驀地,柵門右側的草叢中,升起徐飛龍和白馬游龍的身影,相距不足兩丈,徐飛龍呵呵一笑,舉步上前說道:“三爺不必去找我們了,剛才大廳之會,咱們兩人都在,一切盡入目中。你改過從善之心甚堅,在下深感欣慰。兩位可暫按辛大爺的計策暗中準備,也許用不著急急離開,坤靈觀門人沒有什麼了不得,我和任兄相信可以應付得了,兩位但請放心。”
白馬游龍介面道:“柴八留了五個人,潛伏在四周的荒野中,你務必不動聲色,以免引起他們的疑心,進而遷怒你們。咱們走了,切記小心謹慎。”
聲落,兩人已遠出三丈外,隱沒在茫茫夜色中。
鎮西柒八爺的店堂中,庭開盛筵,坤靈觀的老道們不忌葷腥酒菜擺滿了八仙桌。筵開兩席,八老道是主客。主人柴八爺帶了三名保鏢,翔雁牧場的楊場主,則帶了王總管和兩名保鏢師父,恰好湊成兩桌。
大廳中燈火通明,主客盡歡,伺候的僕人裡裡外外忙。酒過三巡,冷雨老道清了清喉嚨,傲然地說道:“柴場主,如果你們早些天使派人至平涼請貧道前來,何至於落得如此狼狽?不錯,白馬游龍在江湖中確是小有名氣,但充其量只是一個血氣方剛的小匹夫,浪得虛名。不是貧道誇口,即使他們馬家的老匹夫親自前來,也休想在貧道手下討得了好。至於那位藏頭露尾的江湖小輩,叫什麼活閻王的,貧道還沒聽說道過這號人物,見了貧道便亡命而逃,可想而知他是個什麼混字號人物了。

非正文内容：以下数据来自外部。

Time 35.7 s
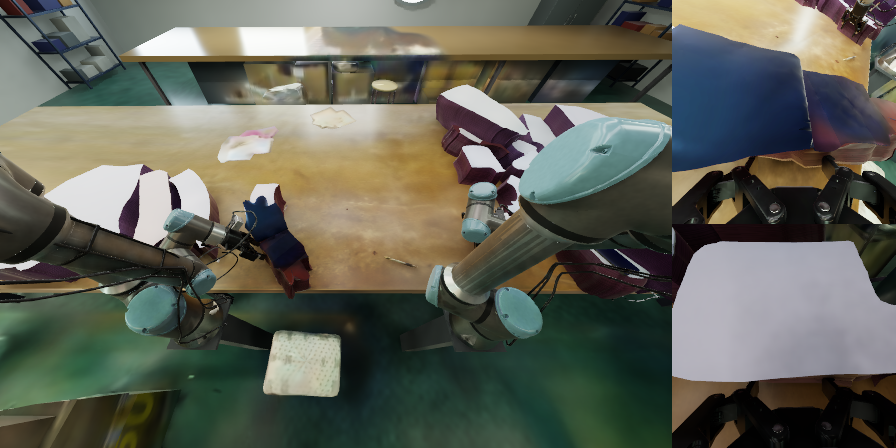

兩位場主但請放心,貧道打算在這兒坐鎮,我看鎮東的梁公祠風水甚佳,貧道希望兩位場主幫忙,出面向衙門打通關節,改建為廣成下院,兩位場主自然是下院的護法。這一來,以後任何歹徒惡棍,也休想打宜祿鎮的主意,除非他不想活,坤靈觀的門人可不是容易打發的。”
“哈哈哈哈……”狂笑聲震耳,笑聲發自前院的側方。
冷雨道長臉色一變,厲聲問:“誰在狂笑。”
聲剛落,頂上的承塵“砰”一聲大震,吱格格一陣震鳴,碎板灰塵如暴雨急降,垮了兩丈方圓一大塊,向下急砸,正好砸向兩桌盛筵。
八老道藝業了得,先後掠出廳門。
“五師弟,上屋。”冷雨老道大喝,首先躍至院中,白鶴沖霄騰身而起。
糟了!身在半空,上面瓦片像暴雨般急降,接二連三連綿不絕,來勢洶洶。
老道早有提防,但卻不知來人發瓦的勁道會如此兇狠,身在半空,一雙大袖抖振之下,“啪啪”兩聲暴響,擊碎了前兩塊瓦片,袖樁已經破裂,後勁不繼。
“叭!”他一掌拍碎第三塊瓦片,感到掌發麻,兇猛的力道震得他上衝的身形猛地停頓,真氣一窒,便無法控制身形了。
瓦片並不因他不支而停止,“啪”一聲暴響,右肩捱了沉重一擊。不等他有所反應,身子已急速向下沉落。
“啪!”另一塊瓦片在他的腦袋上開花,擊中了天靈蓋,幸而瓦片是平落而下的,如果被瓦角擊中,他可就慘了。
五師弟比他機警,火速離開現場,躍上了院牆。
“小輩休走!”五師弟大喝,躍登瓦面。
冷雨道人砰然落地,踉蹌而走。
瓦面上的人發出一聲長笑,但見人影一閃,使消失在屋頂後。瓦面上開了一個天窗,顯然是來人從這兒掀瓦而入,揭開了瓦面,再從此處,用瓦片襲擊。
對面的院門樓長笑再起,灰色的人影一閃而沒。